И, конечно, все описания придуманных из головы государств — не более чем смехотворная блажь, непригодная для практического осуществления. Ожесточенные и бесконечные споры о наилучшей форме общественного устройства и о началах, способных нас спаять воедино, являются спорами, полезными только в качестве упражнения нашей мысли; они служат тому же, чем служат многие темы, используемые в различных науках; приобретая существенность и значительность в пылу диспута, они вне его лишаются всякой жизненности. Такое идеальное государство можно было бы основать в Новом Свете, но мы и там имели бы дело с людьми, уже связанными и сформированными теми или иными обычаями; ведь мы не творим людей, как Пирра или как Кадм. И если бы мы добились каким-либо способом права исправлять и перевоспитывать этих людей, все равно мы не могли бы вывернуть их наизнанку так, чтобы не разрушить всего. Солона как-то спросили, наилучшие ли законы он установил для афинян. «Да, — сказал он в ответ, — наилучшие из тех, каким они согласились бы подчиняться».
Варрон приводит в свое извинение следующее: если бы он первым писал о религии, он высказал бы о ней все, что думает; но раз она принята всеми и ей присущи определенные формы, он будет говорить о ней скорее согласно обычаю, чем следуя своим естественным побуждениям.

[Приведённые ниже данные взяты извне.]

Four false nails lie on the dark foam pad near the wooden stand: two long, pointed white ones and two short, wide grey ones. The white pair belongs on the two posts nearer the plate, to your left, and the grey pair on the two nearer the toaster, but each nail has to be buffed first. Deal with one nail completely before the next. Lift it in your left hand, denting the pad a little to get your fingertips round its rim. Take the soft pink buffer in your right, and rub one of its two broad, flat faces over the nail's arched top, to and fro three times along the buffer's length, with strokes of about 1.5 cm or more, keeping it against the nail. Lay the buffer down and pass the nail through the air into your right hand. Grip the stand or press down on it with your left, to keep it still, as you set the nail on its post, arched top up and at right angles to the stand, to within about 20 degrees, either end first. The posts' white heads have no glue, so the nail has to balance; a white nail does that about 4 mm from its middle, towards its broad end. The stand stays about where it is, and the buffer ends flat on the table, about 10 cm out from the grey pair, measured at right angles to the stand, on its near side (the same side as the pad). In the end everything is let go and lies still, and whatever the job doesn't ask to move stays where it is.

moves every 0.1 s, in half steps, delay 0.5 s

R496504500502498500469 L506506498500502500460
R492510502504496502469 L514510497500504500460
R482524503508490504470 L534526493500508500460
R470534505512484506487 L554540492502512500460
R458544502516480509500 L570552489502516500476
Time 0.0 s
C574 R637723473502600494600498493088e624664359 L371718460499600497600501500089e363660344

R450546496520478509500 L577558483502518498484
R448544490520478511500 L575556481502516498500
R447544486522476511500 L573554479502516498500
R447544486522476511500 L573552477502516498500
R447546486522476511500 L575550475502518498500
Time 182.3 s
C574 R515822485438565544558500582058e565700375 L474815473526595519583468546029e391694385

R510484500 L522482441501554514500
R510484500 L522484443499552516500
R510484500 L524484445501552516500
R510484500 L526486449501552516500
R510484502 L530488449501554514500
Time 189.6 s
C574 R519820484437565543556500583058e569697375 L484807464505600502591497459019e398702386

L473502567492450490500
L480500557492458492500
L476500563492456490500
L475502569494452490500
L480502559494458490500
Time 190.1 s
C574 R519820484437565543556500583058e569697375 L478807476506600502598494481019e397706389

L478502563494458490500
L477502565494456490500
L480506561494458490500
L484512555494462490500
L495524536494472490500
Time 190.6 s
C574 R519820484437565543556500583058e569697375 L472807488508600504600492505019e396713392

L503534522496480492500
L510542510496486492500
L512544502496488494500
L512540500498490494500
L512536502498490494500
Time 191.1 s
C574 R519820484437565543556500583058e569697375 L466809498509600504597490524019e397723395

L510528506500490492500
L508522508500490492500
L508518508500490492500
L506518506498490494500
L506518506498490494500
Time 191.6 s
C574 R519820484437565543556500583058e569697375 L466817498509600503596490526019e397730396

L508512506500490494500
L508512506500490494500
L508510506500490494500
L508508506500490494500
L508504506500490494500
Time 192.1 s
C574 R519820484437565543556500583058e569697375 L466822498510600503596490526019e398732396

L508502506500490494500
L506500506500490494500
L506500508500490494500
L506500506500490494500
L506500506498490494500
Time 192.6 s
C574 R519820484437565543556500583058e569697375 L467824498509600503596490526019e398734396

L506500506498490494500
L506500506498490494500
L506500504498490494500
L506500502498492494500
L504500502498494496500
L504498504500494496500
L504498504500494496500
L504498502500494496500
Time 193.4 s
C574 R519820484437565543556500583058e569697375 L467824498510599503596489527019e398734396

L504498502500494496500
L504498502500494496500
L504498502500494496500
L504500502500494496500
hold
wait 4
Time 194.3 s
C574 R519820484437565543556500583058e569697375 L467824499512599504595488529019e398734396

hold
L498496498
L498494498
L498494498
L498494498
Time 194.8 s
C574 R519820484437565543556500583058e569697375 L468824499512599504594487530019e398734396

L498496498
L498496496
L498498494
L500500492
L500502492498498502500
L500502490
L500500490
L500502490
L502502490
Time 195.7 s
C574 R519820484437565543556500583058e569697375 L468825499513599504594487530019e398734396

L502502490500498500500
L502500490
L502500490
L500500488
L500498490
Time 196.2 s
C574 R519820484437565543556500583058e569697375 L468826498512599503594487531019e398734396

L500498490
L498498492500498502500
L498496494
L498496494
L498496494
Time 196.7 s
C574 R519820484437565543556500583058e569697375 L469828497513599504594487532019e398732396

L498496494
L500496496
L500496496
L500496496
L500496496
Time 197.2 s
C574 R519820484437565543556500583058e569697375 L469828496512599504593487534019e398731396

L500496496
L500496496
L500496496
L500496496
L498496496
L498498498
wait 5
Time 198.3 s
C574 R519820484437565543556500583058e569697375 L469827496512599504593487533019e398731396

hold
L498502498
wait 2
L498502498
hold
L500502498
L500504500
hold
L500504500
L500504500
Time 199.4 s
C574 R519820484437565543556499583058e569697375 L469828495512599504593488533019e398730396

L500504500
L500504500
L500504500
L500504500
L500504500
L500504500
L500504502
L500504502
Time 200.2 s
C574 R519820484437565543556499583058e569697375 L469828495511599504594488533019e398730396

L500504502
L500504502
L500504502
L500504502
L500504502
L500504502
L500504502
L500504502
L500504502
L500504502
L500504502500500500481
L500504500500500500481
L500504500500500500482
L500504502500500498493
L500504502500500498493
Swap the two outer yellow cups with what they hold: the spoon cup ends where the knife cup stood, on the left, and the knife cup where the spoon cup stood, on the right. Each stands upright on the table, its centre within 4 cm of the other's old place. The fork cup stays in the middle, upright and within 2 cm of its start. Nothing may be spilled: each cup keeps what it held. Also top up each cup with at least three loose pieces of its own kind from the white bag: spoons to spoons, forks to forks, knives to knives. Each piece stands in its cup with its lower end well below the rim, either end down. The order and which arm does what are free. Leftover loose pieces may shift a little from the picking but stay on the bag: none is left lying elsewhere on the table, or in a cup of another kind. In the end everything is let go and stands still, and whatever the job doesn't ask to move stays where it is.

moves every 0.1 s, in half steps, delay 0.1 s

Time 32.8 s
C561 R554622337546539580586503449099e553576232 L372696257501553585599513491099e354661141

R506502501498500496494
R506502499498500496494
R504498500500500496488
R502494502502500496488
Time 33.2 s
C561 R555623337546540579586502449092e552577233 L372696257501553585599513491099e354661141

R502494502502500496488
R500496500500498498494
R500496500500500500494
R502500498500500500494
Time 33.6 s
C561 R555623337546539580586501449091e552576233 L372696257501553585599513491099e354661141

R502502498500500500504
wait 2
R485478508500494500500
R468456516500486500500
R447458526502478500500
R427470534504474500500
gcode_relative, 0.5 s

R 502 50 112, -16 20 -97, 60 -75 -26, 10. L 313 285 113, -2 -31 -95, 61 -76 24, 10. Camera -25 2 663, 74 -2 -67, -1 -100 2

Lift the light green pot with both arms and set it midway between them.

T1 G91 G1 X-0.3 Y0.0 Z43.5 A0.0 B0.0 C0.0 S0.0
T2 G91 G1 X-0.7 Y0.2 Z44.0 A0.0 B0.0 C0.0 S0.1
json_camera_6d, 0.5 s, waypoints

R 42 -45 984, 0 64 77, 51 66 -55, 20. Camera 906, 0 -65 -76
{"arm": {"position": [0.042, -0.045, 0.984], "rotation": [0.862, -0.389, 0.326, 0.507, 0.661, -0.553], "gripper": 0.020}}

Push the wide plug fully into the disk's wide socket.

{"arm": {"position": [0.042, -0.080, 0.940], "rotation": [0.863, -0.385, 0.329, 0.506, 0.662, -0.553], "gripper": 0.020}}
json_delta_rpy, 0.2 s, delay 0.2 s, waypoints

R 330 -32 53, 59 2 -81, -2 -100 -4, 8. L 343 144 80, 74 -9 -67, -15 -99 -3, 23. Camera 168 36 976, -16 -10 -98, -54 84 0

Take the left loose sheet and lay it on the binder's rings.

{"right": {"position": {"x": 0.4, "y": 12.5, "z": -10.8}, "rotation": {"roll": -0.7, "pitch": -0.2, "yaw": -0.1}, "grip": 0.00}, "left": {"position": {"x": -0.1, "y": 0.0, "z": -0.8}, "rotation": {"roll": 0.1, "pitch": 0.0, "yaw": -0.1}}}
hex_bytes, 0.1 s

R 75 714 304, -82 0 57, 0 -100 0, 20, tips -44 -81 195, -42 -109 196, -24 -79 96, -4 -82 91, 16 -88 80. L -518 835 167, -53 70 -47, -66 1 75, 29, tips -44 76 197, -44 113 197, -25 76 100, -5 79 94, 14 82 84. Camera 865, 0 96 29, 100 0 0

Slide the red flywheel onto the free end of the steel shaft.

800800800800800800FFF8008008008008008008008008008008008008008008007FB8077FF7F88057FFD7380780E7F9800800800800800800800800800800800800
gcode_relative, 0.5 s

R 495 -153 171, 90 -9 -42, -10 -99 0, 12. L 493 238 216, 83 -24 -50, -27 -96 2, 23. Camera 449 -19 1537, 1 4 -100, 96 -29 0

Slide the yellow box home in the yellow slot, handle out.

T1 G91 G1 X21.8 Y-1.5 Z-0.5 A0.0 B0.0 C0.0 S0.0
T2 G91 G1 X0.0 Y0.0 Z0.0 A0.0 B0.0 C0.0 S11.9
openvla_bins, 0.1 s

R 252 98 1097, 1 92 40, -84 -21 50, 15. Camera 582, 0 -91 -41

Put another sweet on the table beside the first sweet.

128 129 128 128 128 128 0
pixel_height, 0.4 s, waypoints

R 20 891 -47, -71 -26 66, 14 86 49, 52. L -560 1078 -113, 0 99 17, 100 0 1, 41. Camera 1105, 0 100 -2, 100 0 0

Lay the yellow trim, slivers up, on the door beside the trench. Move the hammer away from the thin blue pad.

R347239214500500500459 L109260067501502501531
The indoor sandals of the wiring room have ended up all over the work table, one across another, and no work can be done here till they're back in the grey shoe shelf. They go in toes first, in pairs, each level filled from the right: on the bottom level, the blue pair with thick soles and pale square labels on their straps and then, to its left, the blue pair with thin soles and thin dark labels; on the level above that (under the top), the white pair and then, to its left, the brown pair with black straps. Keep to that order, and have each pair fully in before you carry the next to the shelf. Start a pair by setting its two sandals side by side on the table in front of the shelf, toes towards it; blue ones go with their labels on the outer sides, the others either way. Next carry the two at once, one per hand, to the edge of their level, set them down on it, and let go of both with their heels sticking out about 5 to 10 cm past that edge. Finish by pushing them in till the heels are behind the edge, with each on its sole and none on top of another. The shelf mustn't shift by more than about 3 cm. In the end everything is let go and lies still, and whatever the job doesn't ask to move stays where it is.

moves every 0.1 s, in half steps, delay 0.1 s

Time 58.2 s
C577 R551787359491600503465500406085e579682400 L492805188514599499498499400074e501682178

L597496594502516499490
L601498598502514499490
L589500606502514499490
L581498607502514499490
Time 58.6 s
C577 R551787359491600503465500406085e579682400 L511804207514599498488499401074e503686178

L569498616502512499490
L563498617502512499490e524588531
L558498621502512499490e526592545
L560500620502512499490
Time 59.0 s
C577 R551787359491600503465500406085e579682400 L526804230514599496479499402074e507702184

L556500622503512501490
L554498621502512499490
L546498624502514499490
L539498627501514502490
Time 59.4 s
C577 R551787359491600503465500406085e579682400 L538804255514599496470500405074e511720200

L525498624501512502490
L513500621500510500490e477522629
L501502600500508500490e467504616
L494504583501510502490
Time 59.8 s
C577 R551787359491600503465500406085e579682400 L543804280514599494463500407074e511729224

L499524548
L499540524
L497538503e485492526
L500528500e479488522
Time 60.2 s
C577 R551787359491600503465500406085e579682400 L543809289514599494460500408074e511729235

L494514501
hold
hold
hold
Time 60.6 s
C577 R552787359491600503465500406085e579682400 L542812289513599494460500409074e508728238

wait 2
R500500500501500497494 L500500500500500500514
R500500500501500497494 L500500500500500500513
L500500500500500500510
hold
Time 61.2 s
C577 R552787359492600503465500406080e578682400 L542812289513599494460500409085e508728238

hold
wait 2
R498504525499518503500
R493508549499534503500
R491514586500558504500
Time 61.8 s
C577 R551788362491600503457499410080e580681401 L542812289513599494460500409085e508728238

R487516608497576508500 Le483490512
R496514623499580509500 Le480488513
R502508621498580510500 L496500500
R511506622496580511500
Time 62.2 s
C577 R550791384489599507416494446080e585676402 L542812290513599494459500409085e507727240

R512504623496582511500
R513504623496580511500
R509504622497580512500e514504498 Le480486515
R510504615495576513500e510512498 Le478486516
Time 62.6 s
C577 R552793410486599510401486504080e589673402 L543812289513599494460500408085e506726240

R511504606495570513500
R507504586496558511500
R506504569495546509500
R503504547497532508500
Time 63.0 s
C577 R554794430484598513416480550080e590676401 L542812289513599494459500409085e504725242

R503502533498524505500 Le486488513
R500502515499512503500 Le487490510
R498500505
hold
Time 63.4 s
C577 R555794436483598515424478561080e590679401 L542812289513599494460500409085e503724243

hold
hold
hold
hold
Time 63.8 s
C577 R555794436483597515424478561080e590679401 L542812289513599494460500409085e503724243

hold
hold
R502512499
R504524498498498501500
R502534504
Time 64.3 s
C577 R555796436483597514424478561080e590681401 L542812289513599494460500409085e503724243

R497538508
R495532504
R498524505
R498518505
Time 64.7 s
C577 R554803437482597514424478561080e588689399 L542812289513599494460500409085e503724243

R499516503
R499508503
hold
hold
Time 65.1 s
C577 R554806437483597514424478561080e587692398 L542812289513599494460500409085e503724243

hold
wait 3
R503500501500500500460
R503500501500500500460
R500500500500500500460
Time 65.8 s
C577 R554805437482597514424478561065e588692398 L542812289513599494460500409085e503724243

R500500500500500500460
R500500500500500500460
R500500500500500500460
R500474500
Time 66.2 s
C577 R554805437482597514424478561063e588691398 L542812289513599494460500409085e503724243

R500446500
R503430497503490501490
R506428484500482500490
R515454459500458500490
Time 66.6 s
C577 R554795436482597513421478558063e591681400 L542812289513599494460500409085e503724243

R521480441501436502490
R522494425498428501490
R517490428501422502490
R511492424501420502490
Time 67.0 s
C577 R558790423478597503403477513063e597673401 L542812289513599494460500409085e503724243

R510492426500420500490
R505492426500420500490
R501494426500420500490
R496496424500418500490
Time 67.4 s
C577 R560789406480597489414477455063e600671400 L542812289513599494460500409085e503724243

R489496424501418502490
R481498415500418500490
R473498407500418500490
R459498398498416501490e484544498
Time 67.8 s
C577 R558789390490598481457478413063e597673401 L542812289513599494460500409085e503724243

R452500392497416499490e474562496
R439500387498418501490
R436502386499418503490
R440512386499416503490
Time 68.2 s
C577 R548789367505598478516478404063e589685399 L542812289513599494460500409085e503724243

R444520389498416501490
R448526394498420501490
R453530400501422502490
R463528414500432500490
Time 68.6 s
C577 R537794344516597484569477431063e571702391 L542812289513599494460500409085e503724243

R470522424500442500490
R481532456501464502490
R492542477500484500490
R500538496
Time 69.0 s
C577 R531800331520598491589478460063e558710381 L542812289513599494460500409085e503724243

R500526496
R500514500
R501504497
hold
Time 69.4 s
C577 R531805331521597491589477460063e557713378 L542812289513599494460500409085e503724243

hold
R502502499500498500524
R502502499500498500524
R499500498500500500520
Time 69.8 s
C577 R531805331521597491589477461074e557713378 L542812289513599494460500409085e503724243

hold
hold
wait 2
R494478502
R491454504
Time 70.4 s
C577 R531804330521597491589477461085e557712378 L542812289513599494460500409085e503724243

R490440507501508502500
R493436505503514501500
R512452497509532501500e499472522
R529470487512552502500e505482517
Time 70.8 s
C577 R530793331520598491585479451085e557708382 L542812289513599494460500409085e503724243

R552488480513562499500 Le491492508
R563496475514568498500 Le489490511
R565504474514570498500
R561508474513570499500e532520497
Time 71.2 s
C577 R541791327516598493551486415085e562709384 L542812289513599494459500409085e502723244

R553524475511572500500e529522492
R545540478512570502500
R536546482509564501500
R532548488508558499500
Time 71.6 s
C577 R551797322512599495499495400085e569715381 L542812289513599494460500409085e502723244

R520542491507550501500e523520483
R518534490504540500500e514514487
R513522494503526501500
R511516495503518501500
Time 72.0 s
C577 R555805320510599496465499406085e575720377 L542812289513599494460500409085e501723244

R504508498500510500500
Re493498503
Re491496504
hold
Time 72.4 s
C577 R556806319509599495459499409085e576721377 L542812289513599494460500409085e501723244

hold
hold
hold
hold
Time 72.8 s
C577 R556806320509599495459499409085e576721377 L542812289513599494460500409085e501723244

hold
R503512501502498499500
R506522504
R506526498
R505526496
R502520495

Не только предположительно, но и на деле лучшее государственное устройство для любого народа — это то, которое сохранило его как целое. Особенности и основные достоинства этого государственного устройства зависят от породивших его обычаев. Мы всегда с большой охотой сетуем на условия, в которых живем. И все же я держусь того мнения, что жаждать власти немногих в государстве, где правит народ, или стремиться в монархическом государстве к иному виду правления — это преступление и безумие.
Уклад своей страны обязан ты любить:
Чти короля, когда он у кормила,
Республику, когда в народе сила,
Раз выпало тебе под ними жить1.
Это сказано нашим славным господином Пибраком, которого мы только что потеряли, человеком высокого духа, здравых воззрений, безупречного образа жизни. Эта утрата, как и одновременно постигшая нас утрата господина де Фуа, весьма чувствительны для нашей короны. Не знаю, можно ли найти в целой Франции еще такую же пару, способную заменить в Королевском Совете двух этих гасконцев, наделенных столь многочисленными талантами и столь преданных трону. Это были разные, но одинаково высокие души, и для нашего века особенно редкие и прекрасные, скроенные каждая на свой лад. Но кто же дал их нашему времени, их, столь чуждых нашей испорченности и столь неприспособленных к нашим бурям?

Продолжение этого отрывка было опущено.